The software industry has put much effort into finding methods for preventing programmers from inadvertently introducing bugs while writing software. These include:
- Programming style
- While typos in the program code most likely are caught by the compiler, a bug usually appears when the programmer makes a logic error. Various innovations in programming style and defensive programming are designed to make these bugs less likely, or easier to spot.
- Programming techniques
- Bugs often create inconsistencies in the internal data of a running program. Programs can be written to check the consistency of their own internal data while running. If an inconsistency is encountered, the program can immediately halt, so that the bug can be located and fixed. Alternatively, the program can simply inform the user, attempt to correct the inconsistency, and continue running.

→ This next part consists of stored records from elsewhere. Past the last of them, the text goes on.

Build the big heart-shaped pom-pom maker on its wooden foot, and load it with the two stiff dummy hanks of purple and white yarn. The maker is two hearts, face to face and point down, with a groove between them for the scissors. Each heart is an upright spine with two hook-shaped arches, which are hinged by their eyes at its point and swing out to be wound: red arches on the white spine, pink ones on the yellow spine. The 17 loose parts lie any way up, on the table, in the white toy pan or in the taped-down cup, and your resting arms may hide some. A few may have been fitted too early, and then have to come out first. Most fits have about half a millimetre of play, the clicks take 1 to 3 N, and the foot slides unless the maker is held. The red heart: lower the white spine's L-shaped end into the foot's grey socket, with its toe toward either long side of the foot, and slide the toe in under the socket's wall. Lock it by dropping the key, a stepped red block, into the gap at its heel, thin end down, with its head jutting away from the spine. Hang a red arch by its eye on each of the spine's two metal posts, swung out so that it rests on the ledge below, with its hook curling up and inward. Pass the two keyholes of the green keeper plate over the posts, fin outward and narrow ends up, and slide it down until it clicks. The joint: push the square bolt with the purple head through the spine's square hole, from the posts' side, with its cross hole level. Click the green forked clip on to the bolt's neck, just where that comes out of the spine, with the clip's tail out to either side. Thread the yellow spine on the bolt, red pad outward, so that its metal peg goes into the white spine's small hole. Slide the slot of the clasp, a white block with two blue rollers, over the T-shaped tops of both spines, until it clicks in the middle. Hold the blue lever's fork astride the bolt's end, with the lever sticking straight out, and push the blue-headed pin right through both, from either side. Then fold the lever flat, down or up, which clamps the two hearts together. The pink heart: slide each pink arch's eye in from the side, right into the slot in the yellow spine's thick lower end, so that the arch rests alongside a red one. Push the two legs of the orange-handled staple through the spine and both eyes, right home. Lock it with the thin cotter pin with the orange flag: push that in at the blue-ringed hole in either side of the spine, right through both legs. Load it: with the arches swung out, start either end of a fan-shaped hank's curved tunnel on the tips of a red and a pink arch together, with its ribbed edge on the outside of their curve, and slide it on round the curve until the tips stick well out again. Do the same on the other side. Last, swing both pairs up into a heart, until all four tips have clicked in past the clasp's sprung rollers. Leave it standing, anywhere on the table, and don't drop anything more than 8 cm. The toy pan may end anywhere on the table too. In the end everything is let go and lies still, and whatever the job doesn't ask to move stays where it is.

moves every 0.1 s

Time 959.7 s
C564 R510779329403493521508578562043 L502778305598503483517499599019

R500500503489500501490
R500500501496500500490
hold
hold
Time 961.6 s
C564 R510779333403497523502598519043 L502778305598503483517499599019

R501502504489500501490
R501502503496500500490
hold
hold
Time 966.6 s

- Development methodologies
- There are several schemes for managing programmer activity, so that fewer bugs are produced. Many of these fall under the discipline of software engineering (which addresses software design issues as well). For example, formal program specifications are used to state the exact behavior of programs, so that design bugs can be eliminated. Unfortunately, formal specifications are impractical or impossible for anything but the shortest programs, because of problems of combinatorial explosion and indeterminacy.
- Programming language support
- Programming languages often include features which help programmers prevent bugs, such as static type systems, restricted name spaces and modular programming, among others. For example, when a programmer writes (pseudocode)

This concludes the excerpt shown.